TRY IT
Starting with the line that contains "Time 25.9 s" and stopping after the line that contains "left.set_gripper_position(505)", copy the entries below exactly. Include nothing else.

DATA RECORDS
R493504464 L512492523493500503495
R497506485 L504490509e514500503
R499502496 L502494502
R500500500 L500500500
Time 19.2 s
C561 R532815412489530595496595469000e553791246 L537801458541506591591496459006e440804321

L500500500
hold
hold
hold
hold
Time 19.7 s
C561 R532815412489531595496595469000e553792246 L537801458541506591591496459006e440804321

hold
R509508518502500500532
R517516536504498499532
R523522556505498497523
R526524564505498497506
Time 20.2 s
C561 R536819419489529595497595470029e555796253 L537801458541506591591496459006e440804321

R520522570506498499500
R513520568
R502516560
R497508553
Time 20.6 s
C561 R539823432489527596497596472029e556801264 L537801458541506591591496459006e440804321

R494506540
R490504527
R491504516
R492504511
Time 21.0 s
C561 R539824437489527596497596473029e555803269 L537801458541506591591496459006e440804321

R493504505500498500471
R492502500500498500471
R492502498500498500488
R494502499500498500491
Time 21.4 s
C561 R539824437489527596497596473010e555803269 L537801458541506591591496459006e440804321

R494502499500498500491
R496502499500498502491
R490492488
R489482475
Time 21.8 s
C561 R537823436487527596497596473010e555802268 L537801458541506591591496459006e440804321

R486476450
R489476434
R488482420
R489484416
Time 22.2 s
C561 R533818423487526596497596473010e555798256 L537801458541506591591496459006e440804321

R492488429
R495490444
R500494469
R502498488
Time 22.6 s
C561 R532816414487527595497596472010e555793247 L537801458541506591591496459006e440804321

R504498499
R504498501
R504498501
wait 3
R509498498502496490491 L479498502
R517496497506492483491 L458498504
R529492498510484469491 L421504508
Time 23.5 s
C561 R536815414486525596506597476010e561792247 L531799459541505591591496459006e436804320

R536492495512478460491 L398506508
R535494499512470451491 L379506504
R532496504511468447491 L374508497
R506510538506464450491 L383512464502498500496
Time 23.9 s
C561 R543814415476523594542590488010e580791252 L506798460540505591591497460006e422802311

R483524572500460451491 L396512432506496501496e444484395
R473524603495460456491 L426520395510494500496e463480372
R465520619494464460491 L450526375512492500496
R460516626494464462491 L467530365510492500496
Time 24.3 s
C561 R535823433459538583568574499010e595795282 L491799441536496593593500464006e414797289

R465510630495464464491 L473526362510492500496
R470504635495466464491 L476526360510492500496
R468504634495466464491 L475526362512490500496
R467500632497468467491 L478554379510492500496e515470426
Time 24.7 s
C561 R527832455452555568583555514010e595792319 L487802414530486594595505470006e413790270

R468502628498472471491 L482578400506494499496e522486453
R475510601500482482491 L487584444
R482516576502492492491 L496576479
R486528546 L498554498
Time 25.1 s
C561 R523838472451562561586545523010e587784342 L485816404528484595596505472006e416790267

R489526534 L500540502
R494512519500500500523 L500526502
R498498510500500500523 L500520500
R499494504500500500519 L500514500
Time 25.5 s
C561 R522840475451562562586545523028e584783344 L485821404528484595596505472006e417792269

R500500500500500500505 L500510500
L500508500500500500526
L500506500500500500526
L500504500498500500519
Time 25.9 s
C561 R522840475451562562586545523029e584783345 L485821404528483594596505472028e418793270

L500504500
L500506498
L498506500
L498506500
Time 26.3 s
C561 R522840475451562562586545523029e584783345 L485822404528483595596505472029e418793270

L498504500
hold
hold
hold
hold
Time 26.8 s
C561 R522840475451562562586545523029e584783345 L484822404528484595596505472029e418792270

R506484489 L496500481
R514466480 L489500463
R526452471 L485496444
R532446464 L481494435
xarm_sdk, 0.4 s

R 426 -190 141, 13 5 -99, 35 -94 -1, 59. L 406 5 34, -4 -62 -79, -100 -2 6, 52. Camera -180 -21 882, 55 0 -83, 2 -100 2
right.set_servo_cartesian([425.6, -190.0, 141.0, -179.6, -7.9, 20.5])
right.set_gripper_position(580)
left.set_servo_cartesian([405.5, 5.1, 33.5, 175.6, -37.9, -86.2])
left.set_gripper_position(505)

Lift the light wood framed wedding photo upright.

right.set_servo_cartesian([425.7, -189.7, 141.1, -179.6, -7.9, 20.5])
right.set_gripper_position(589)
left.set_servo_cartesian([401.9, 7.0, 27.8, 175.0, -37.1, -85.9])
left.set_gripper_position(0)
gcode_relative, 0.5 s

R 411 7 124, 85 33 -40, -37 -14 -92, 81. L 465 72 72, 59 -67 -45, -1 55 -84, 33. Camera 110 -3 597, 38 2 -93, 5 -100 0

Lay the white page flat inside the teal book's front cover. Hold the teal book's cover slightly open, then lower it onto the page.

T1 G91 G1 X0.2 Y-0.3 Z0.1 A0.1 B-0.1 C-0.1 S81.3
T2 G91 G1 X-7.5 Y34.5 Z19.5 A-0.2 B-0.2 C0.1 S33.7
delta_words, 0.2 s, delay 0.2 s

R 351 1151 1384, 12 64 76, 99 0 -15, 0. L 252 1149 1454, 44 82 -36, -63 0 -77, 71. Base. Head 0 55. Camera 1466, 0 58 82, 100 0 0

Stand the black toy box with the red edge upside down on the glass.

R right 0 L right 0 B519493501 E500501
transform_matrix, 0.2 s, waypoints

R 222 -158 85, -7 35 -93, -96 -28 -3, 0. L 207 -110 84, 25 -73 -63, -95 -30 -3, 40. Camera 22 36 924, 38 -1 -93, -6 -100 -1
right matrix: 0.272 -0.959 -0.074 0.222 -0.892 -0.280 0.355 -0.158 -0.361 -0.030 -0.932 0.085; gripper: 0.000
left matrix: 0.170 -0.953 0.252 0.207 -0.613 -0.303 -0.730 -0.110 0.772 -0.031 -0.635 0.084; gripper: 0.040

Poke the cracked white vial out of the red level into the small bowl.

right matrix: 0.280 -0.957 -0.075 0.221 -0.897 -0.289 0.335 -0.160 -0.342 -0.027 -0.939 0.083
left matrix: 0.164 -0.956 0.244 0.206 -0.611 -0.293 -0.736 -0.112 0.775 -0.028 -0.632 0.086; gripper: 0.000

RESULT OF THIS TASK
Time 25.9 s
C561 R522840475451562562586545523029e584783345 L485821404528483594596505472028e418793270

L500504500
L500506498
L498506500
L498506500
Time 26.3 s
C561 R522840475451562562586545523029e584783345 L485822404528483595596505472029e418793270

L498504500
hold
hold
hold
hold
Time 26.8 s
C561 R522840475451562562586545523029e584783345 L484822404528484595596505472029e418792270

R506484489 L496500481
R514466480 L489500463
R526452471 L485496444
R532446464 L481494435
xarm_sdk, 0.4 s

R 426 -190 141, 13 5 -99, 35 -94 -1, 59. L 406 5 34, -4 -62 -79, -100 -2 6, 52. Camera -180 -21 882, 55 0 -83, 2 -100 2
right.set_servo_cartesian([425.6, -190.0, 141.0, -179.6, -7.9, 20.5])
right.set_gripper_position(580)
left.set_servo_cartesian([405.5, 5.1, 33.5, 175.6, -37.9, -86.2])
left.set_gripper_position(505)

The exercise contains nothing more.